The last case that Dr Natsis deals with involves severe male infertility. The couple that came to Gennima IVF clinic was a 27-year old girl and a 50-year old man who suffered from azoospermia – the condition in which a man does not produce any spermatozoa in his semen. When discussing the treatment plan with the couple, the doctors suggested a series of sperm analysis. The intention was the following: if during such a screening some spermatozoa were identified, they would be cryopreserved for later use. If no sperm was to be identified, the doctors would decide to do a testicular biopsy.
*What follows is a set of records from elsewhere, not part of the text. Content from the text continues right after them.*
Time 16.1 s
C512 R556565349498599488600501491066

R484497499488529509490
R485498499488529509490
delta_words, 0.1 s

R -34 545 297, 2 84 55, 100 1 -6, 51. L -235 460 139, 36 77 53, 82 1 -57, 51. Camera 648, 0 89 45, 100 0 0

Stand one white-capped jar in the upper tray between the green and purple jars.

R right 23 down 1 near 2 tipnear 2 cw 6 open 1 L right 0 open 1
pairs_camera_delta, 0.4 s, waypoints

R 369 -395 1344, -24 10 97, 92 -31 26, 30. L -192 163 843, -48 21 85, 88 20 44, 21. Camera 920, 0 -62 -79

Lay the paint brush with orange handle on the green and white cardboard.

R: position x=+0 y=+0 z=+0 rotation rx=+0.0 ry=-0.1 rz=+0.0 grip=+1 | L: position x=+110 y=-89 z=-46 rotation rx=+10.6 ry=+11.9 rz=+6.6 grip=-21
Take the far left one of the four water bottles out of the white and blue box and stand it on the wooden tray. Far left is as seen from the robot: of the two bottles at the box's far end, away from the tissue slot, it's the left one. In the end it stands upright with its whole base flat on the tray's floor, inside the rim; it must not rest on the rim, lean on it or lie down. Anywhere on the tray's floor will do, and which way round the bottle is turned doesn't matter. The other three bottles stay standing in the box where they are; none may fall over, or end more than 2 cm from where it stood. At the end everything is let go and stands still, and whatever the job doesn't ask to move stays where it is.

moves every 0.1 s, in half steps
The sperm analysis conducted in February 2018 showed 5 healthy and moving spermatozoa – the specimen was cryopreserved. The sperm analysis was repeated a month later and then 8 more spermatozoa was found and cryopreserved as well. Dr Natsis notes here that during both tests, the embryologists had to process each sample for unbelievably long time – 12 hours! However, thanks to their effort, the man was spared an uncomfortable and painful testicular biopsy.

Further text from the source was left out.